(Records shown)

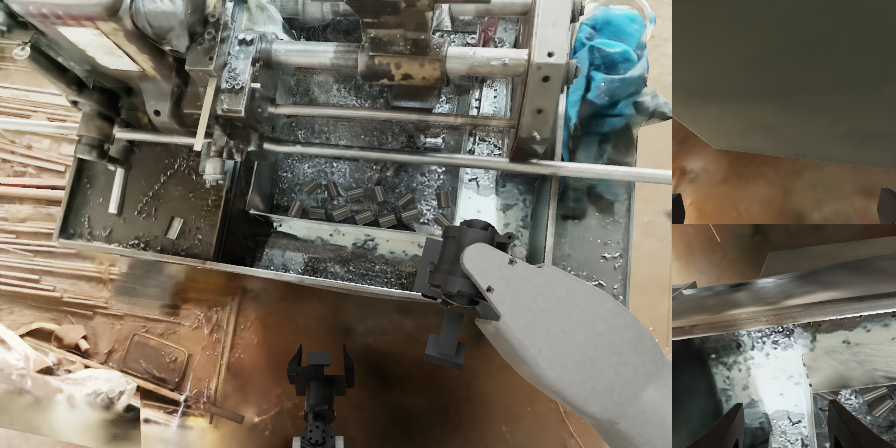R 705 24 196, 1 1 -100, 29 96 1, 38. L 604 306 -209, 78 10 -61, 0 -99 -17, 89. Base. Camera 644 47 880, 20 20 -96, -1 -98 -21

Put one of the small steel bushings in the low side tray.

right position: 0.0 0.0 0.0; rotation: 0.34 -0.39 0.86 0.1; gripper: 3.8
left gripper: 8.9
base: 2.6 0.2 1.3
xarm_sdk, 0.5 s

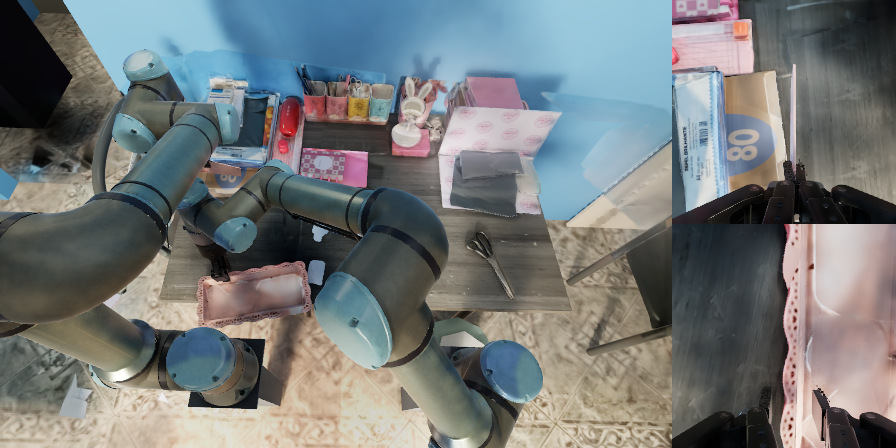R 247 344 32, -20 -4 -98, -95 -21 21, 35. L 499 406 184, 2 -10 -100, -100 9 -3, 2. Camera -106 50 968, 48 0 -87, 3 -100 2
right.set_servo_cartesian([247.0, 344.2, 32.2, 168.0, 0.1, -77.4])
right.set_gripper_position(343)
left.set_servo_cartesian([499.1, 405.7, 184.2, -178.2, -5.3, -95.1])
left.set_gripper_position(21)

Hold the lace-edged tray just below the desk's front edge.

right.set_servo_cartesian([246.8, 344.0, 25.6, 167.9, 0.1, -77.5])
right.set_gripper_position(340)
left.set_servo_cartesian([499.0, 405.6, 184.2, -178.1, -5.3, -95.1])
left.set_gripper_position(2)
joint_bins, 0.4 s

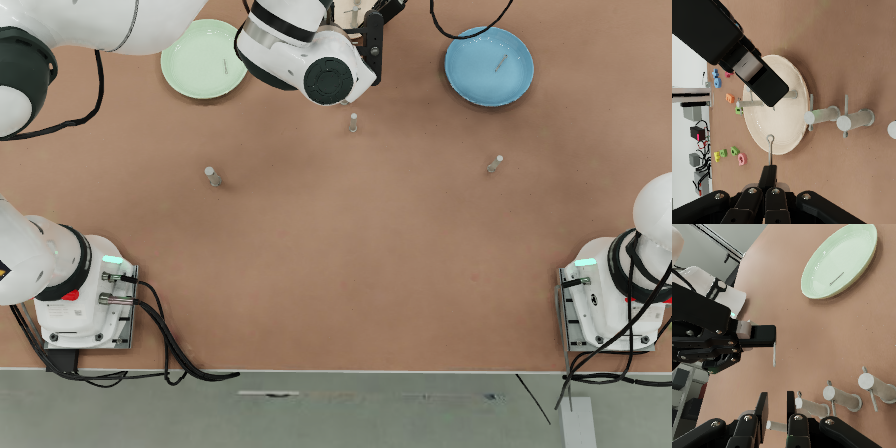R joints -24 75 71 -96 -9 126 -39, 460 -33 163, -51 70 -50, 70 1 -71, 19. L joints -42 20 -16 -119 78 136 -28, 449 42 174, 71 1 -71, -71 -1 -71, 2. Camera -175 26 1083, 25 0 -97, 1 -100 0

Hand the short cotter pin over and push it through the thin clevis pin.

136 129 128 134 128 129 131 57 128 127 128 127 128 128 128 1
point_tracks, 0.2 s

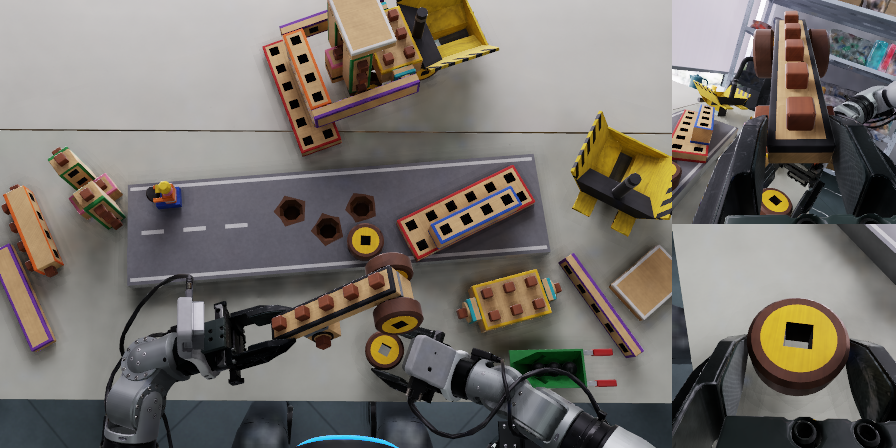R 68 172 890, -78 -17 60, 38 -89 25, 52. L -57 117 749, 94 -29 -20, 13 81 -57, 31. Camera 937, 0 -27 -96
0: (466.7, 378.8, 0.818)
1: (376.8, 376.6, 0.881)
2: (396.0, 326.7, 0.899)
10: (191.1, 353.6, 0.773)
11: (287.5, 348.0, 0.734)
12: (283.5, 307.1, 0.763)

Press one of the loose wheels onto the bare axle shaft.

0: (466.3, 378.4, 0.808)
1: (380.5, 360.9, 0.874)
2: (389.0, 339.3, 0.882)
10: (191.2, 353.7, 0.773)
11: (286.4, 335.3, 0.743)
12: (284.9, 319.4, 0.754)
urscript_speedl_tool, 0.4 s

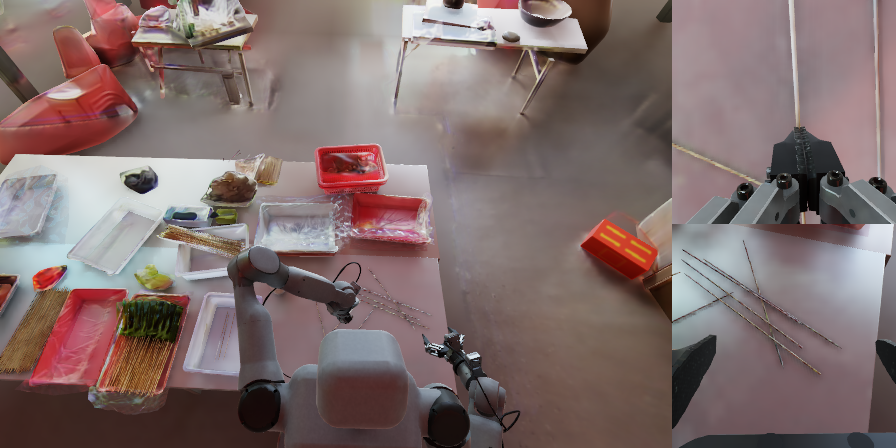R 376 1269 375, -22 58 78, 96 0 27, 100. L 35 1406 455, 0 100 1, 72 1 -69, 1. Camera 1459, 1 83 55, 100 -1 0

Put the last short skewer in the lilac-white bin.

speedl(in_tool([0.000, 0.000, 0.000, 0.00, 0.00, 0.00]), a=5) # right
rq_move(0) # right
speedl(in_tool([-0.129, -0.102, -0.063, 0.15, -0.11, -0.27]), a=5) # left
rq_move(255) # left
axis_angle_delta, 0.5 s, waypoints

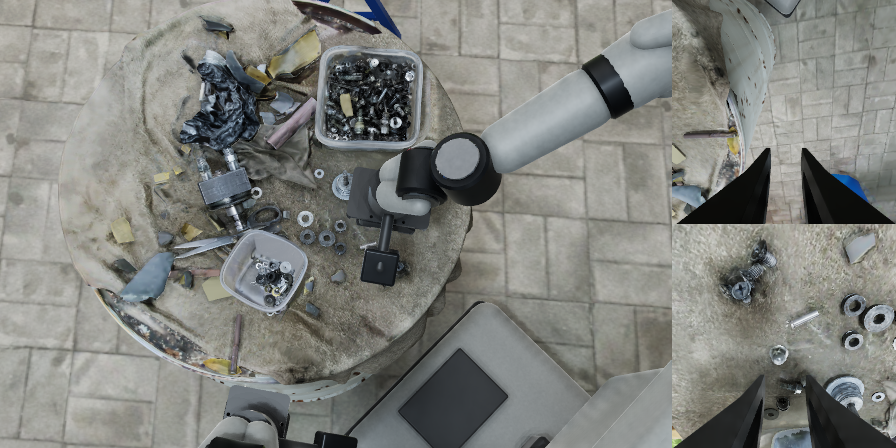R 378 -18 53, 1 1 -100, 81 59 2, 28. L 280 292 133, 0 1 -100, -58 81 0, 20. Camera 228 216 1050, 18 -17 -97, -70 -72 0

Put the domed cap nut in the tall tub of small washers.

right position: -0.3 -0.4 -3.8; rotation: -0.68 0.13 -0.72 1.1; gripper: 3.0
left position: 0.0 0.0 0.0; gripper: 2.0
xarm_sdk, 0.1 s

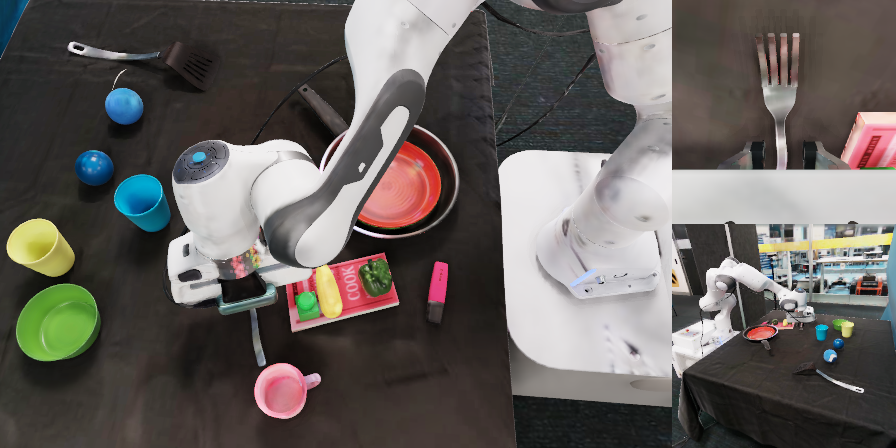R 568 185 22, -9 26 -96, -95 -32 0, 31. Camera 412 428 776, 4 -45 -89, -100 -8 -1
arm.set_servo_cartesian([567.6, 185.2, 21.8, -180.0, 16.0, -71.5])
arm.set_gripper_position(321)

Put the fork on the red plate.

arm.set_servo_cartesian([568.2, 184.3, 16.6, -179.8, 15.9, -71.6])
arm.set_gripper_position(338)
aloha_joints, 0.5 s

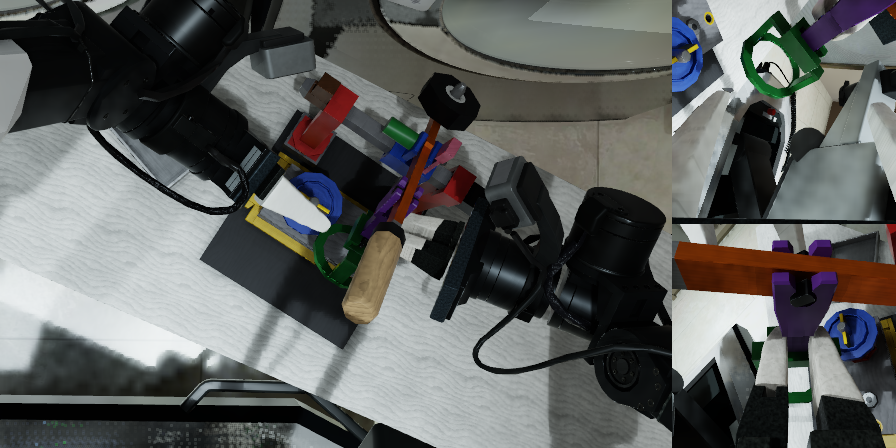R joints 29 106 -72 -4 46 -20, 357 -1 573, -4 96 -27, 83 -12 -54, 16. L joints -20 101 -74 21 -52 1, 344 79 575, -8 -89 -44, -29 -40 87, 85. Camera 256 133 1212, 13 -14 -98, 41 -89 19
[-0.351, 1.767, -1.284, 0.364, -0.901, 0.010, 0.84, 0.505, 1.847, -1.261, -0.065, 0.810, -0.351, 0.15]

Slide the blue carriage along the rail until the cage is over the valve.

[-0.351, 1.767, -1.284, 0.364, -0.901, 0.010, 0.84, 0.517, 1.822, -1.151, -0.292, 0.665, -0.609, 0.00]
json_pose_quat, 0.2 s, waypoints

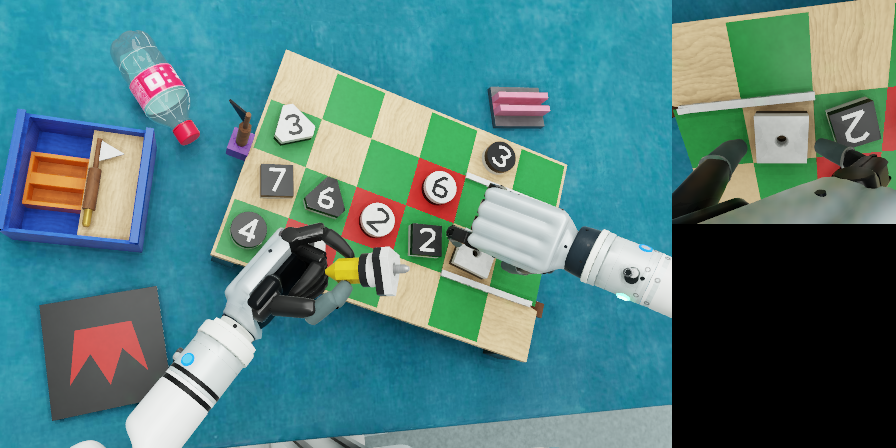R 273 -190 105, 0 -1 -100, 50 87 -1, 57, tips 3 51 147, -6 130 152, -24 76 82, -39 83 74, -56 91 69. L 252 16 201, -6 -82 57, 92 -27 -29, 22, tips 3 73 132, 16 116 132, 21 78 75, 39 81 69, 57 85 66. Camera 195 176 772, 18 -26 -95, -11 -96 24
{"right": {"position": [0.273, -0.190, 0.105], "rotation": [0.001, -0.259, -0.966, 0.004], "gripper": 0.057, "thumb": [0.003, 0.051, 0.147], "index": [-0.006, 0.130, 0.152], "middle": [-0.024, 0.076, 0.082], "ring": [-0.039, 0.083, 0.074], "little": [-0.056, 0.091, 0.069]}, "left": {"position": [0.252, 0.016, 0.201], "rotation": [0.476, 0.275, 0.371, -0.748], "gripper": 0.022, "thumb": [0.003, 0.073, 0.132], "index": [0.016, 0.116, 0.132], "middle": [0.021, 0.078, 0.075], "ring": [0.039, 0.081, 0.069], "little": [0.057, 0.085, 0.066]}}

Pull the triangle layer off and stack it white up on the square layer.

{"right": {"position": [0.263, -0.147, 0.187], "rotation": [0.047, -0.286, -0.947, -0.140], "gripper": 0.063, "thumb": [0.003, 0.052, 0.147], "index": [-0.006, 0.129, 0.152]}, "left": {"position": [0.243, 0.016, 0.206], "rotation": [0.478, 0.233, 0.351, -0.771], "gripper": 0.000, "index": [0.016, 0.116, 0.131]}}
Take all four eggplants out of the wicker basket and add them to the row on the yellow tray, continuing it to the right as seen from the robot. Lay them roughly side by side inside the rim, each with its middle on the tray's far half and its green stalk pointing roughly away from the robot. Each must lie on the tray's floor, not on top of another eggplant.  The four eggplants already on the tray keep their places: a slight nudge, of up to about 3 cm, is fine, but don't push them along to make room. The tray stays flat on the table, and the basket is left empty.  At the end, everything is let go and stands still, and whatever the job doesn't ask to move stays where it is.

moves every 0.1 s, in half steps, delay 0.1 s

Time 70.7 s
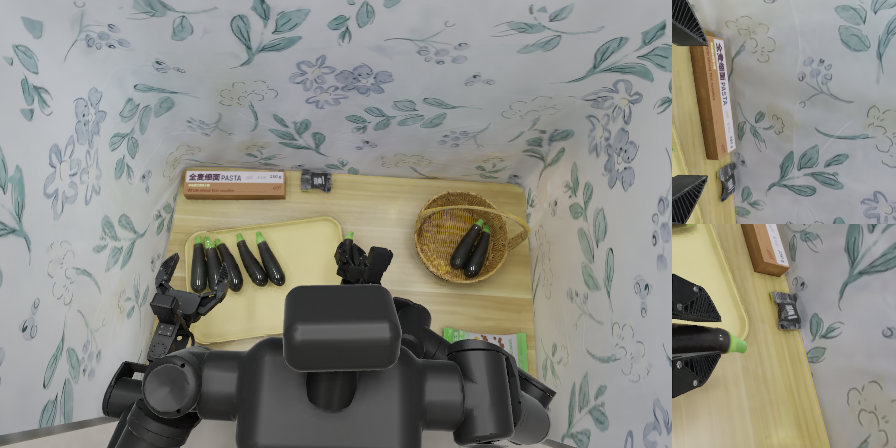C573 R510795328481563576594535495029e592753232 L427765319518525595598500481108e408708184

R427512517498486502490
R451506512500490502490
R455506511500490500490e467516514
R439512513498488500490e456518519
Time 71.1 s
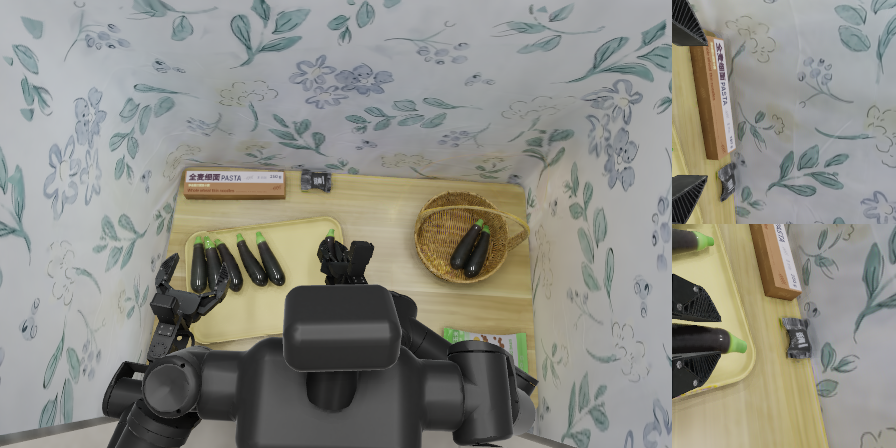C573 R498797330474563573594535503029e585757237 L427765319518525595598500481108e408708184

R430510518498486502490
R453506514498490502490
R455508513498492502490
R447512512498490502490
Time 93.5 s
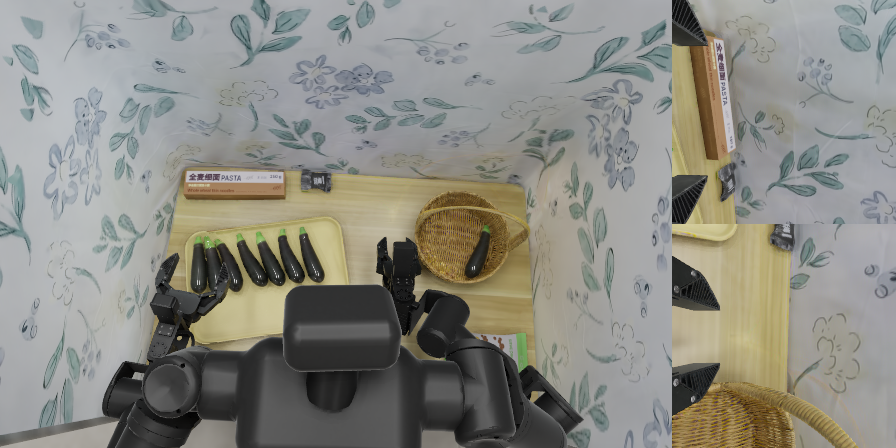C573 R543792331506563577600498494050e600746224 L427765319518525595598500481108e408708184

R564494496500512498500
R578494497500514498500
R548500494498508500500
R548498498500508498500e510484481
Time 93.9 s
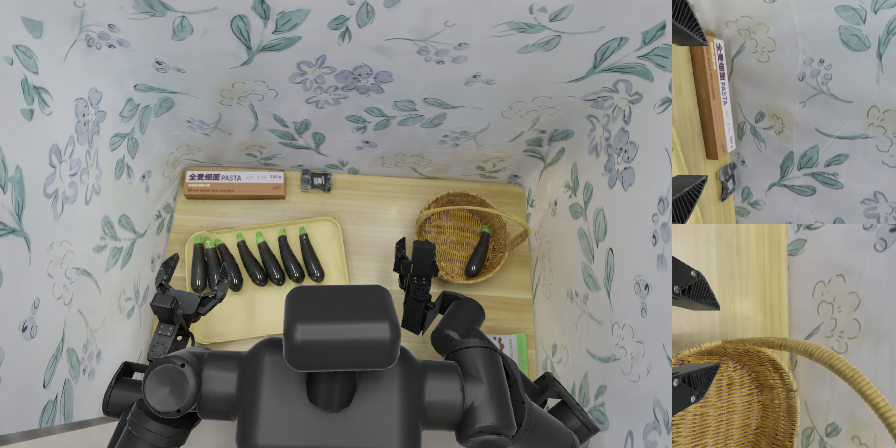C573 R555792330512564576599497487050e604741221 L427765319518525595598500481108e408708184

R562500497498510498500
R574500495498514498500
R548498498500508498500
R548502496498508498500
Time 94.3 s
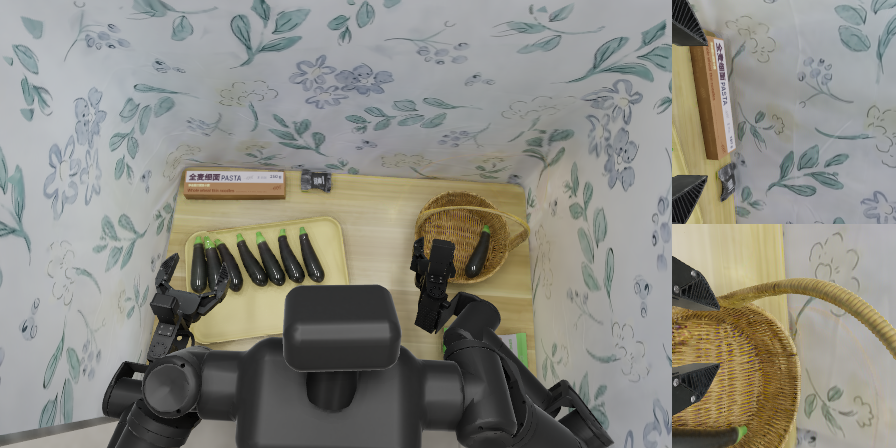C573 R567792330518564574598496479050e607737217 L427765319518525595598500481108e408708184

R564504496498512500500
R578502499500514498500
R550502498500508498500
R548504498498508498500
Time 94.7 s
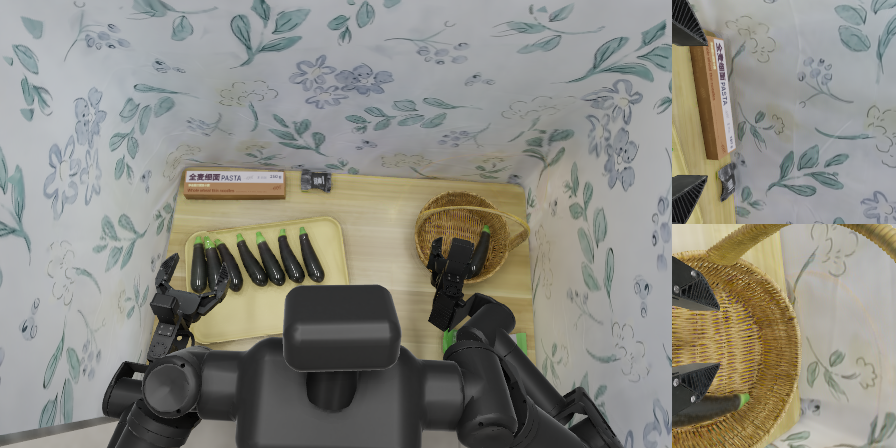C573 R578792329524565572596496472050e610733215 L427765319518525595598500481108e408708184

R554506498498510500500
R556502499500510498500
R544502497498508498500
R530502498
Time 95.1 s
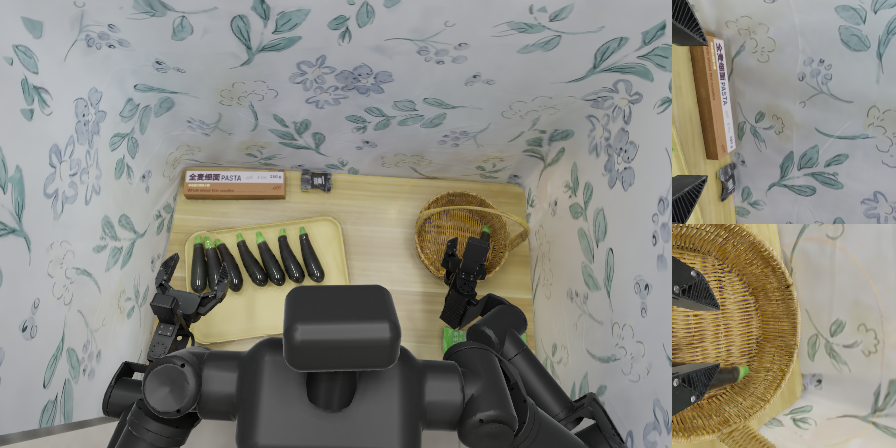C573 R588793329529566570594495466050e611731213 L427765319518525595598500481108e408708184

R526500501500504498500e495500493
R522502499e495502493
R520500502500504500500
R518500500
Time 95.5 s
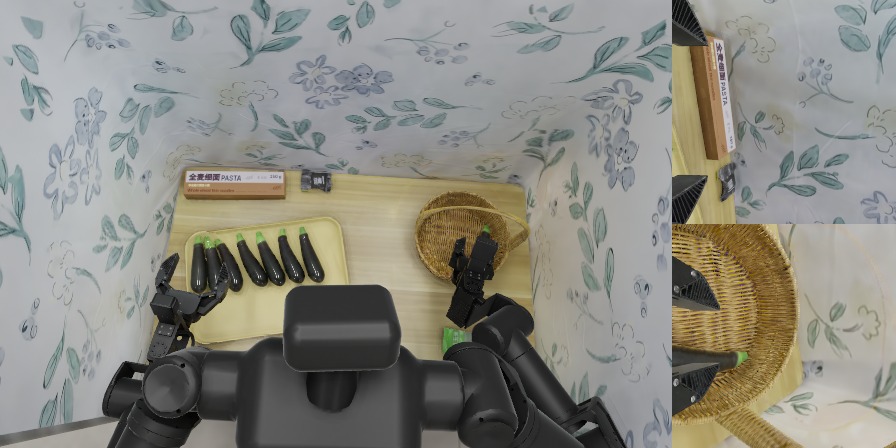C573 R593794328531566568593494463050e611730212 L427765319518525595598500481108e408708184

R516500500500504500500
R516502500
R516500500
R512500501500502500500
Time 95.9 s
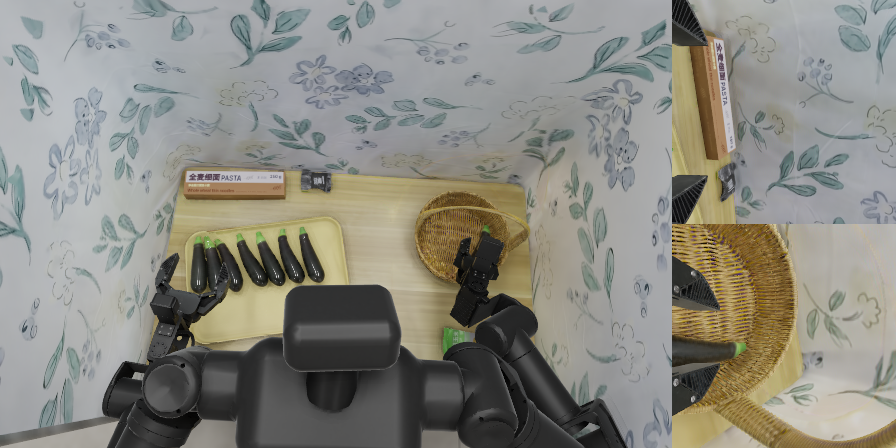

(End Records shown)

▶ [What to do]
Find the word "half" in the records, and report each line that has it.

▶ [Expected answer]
Take all four eggplants out of the wicker basket and add them to the row on the yellow tray, continuing it to the right as seen from the robot. Lay them roughly side by side inside the rim, each with its middle on the tray's far half and its green stalk pointing roughly away from the robot. Each must lie on the tray's floor, not on top of another eggplant.  The four eggplants already on the tray keep their places: a slight nudge, of up to about 3 cm, is fine, but don't push them along to make room. The tray stays flat on the table, and the basket is left empty.  At the end, everything is let go and stands still, and whatever the job doesn't ask to move stays where it is.
moves every 0.1 s, in half steps, delay 0.1 s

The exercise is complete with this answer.